Industry observers say the trend will likely continue. Till-Fabian Zalewski, CEO for the German-speaking region at real estate broker Engel & Völkers, expects a further moderate rise of around three to four percent this year and anticipates a similar development into next year. His view echoes the markets shift from the double-digit or mid-single-digit jumps seen in some phases to a more restrained pace.
The Federal Statistical Office reported stronger increases in 2024 as high as 5.9 percent in its figures reflecting how different measures and datasets can show divergent snapshots. Still, the IfW index suggests a cooling momentum in recent months that could be driven by a mix of factors: rising supply in some locations, changes in migration patterns, affordability constraints, and the residual impact of higher mortgage rates on demand for rented housing.

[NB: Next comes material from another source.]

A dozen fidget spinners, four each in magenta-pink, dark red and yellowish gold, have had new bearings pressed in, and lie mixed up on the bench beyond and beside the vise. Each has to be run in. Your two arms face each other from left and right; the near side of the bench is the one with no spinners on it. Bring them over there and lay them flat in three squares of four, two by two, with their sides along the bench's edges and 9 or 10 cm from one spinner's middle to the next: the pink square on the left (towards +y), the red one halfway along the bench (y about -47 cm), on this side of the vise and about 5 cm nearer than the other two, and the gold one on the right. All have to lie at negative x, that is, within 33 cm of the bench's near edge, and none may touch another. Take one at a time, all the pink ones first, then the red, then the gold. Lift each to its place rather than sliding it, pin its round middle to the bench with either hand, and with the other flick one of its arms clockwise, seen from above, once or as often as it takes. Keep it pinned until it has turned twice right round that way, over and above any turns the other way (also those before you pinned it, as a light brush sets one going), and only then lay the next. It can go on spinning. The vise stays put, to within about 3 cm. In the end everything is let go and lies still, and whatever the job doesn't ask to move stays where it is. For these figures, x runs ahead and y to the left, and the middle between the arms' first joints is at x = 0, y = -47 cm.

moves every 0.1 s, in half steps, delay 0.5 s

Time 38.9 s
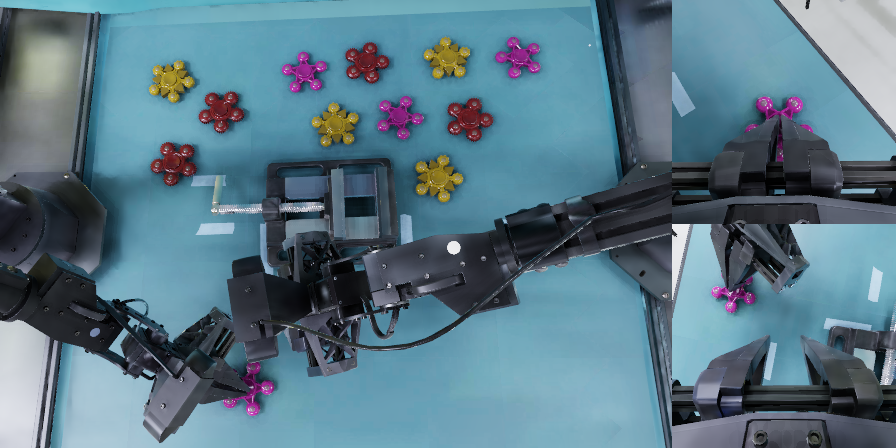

For landlords and investors, the slowdown implies a more selective market. While rental growth is far from collapsing, the reduction in pace may alter expectations for yield expansion and influence decisions on new development or refurbishment projects. For tenants, the shift brings some relief after years of steep increases, though affordability challenges remain in Germanys most expensive cities.
Looking ahead, policymakers and market participants will watch incoming data closely. A sustained moderation would ease some social and political pressure around housing costs, but any reversal in economic conditions or renewed tightness in supply could quickly push rents back up. For now, the message is cautious: rents are still rising, but tenants are increasingly saying "no, thanks" to large hikes.